Learning the interaction rules of mobile animal groups with Graph Neural Networks

Supervisors:

Dr Grant Hopcroft 

Dr Colin Torney

Project Summary:

Collective movement is ubiquitous throughout the natural world; from fish schools, marching ants, to herds of wildebeest, living organisms live and move collectively. Understanding how animal groups are able to achieve large scale coordinated motion in the absence of centralised control is an important challenge with relevance for topics such as biodiversity conservation, swarm robotics, human crowd control, and cell migration. Recent developments in artificial intelligence have made it possible to develop and train intelligent algorithms that are able to process large complex datasets and extract meaningful insight from these data. A new class of machine learning (ML) models, graph neural networks (GNNs), present an exciting opportunity for understanding interacting systems including animal groups.
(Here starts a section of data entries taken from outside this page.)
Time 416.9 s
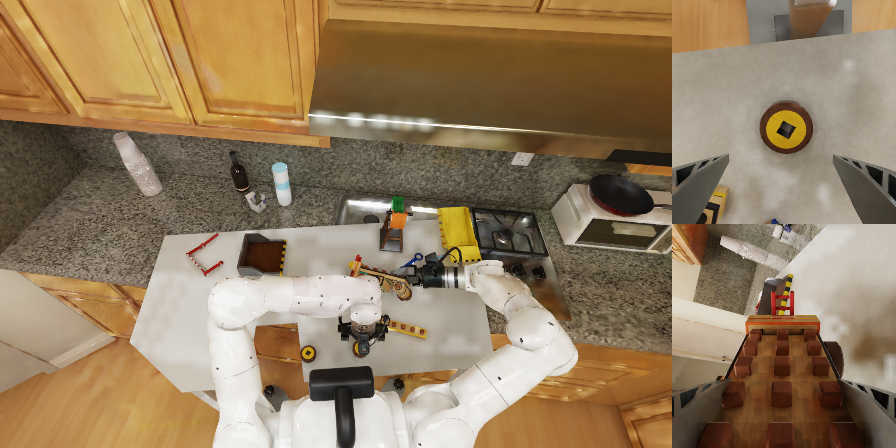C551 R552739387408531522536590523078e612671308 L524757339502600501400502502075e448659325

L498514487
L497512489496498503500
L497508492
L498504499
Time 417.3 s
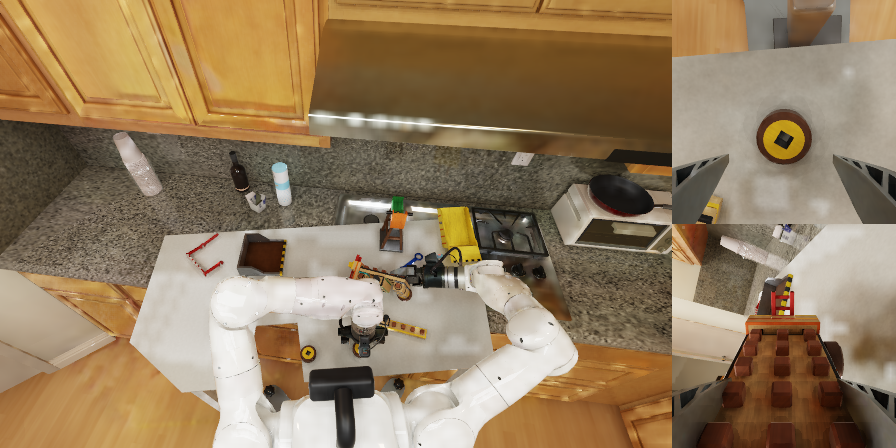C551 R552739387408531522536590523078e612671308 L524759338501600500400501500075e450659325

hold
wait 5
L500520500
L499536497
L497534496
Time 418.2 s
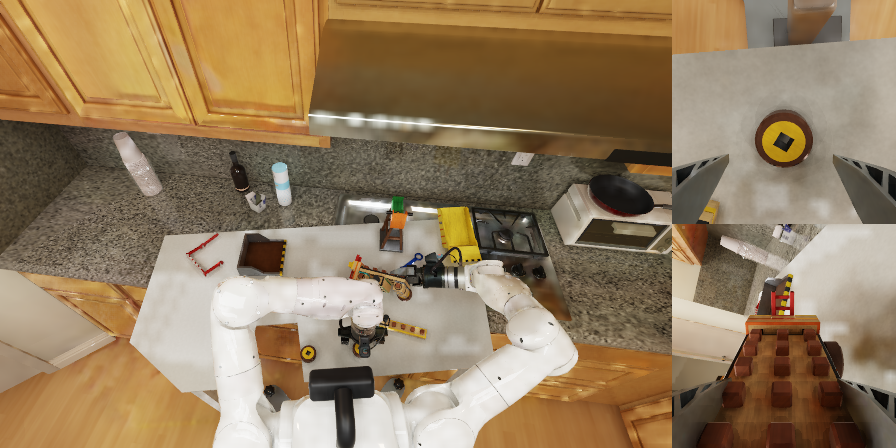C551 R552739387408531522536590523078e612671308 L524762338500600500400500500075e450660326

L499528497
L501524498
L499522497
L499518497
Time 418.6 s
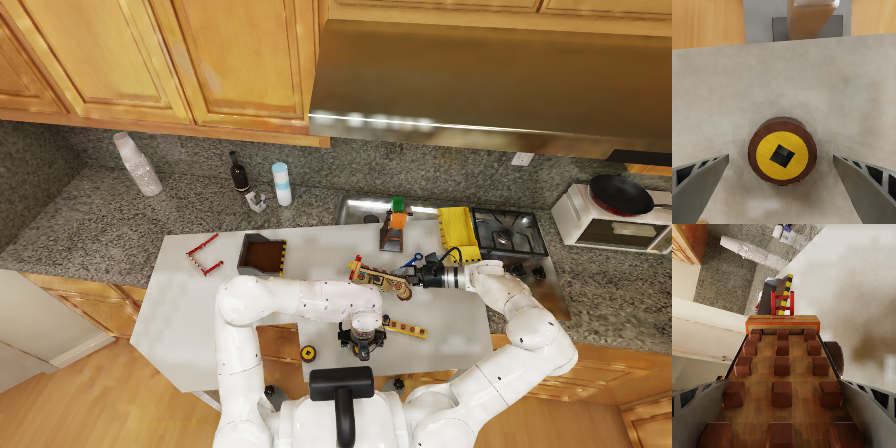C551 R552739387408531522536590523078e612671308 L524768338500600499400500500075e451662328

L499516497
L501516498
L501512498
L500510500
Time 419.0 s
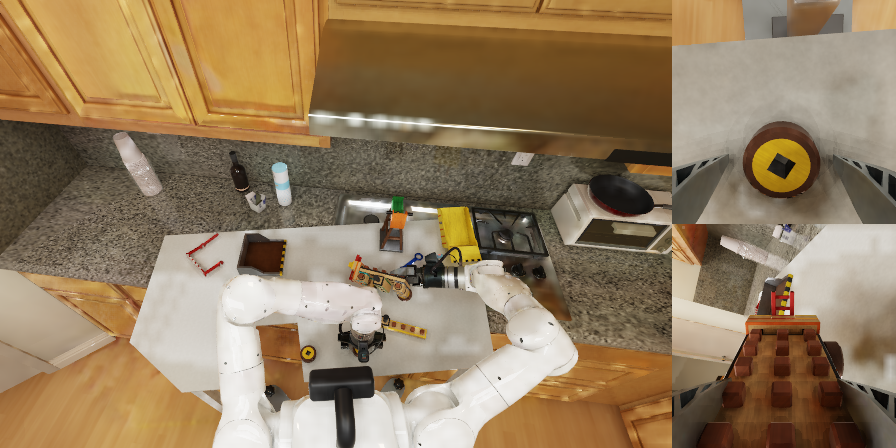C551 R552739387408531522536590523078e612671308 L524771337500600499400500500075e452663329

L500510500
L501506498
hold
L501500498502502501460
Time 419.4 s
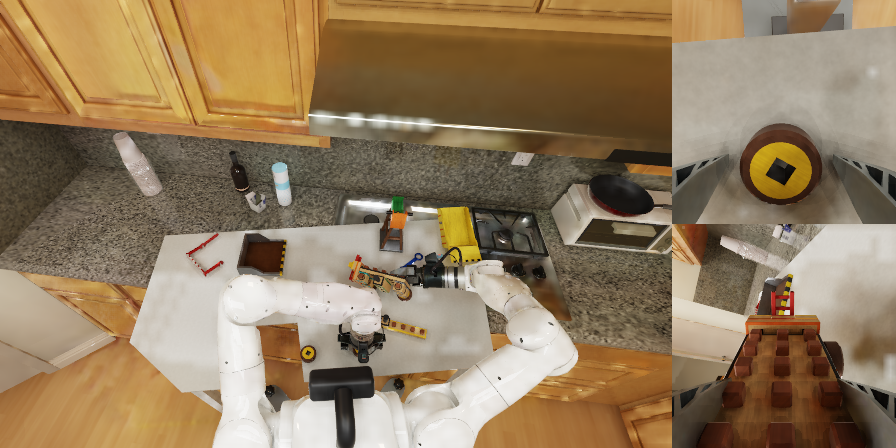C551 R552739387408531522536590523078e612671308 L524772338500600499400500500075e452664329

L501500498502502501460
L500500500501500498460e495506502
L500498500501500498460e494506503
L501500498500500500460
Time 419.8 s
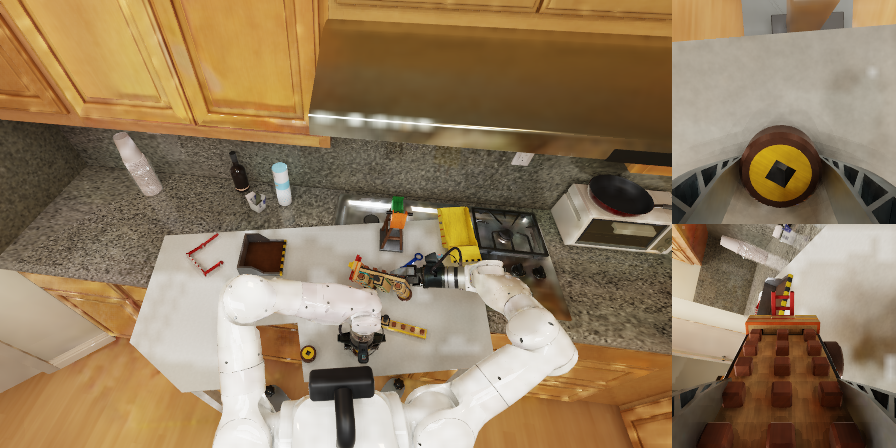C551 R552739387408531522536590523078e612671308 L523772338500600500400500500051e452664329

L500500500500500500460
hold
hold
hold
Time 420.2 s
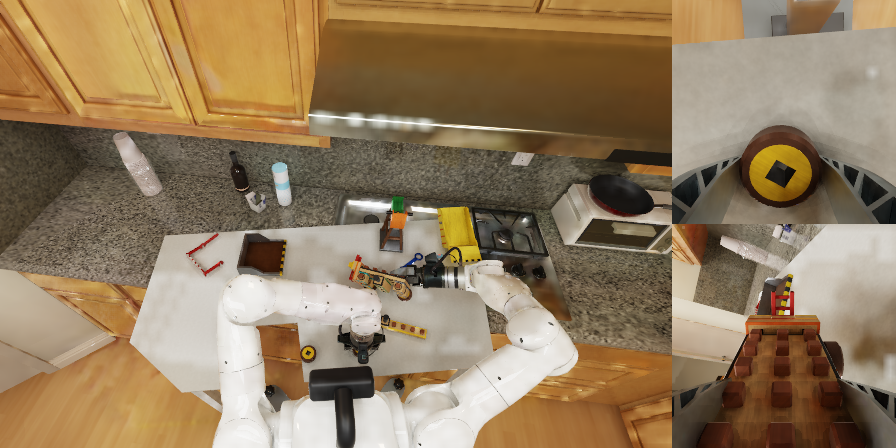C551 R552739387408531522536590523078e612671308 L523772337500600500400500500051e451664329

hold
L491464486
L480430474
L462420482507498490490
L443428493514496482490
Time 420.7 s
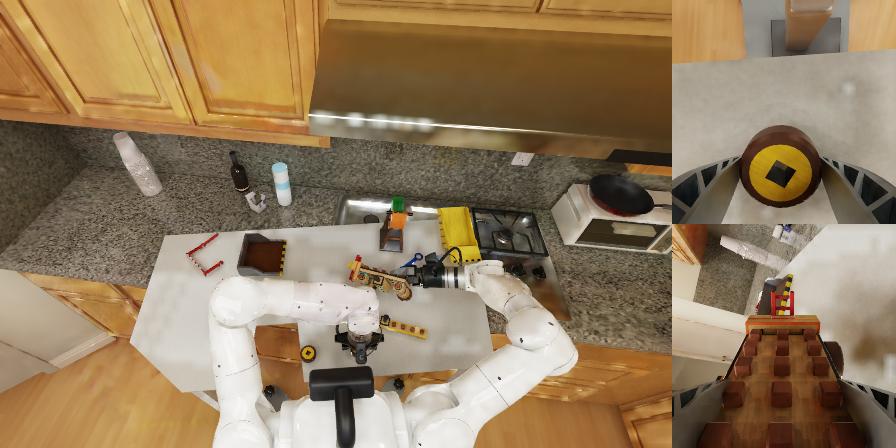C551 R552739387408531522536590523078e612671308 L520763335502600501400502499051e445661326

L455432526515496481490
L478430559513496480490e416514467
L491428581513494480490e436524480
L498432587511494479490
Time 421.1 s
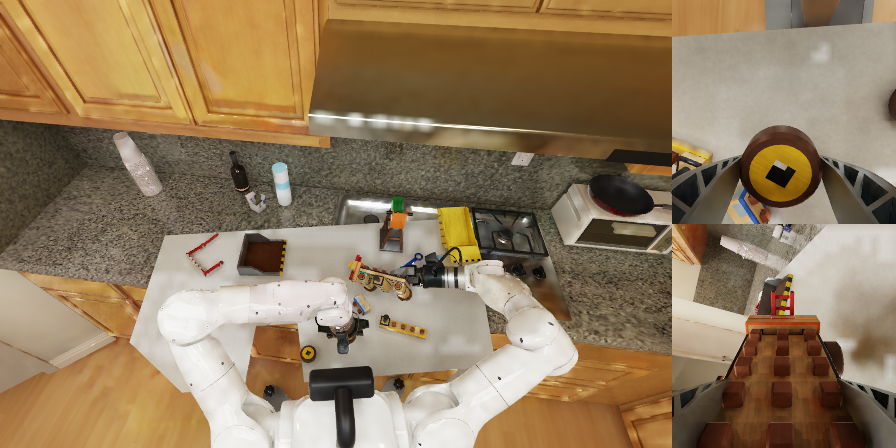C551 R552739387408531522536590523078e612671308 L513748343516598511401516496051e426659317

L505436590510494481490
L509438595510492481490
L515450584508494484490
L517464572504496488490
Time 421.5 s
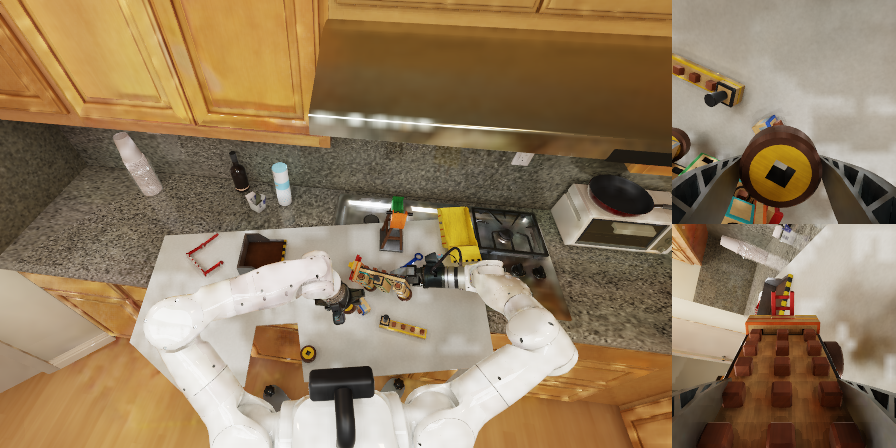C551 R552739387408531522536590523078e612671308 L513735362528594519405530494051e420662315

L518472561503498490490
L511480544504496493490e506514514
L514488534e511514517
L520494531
These models can be trained on simulated or empirical data and can learn to predict the behaviour of complex interacting systems. This project seeks to develop a framework for using GNNs to model collective movement of animal groups across multiple scales. Specifically, the project will generate predictive GNN models of collect movement and train the models on data collected from two distinct biological systems, schooling fish and migratory wildebeest, in order to produce generalizable models for predicting animal movements in a range of systems.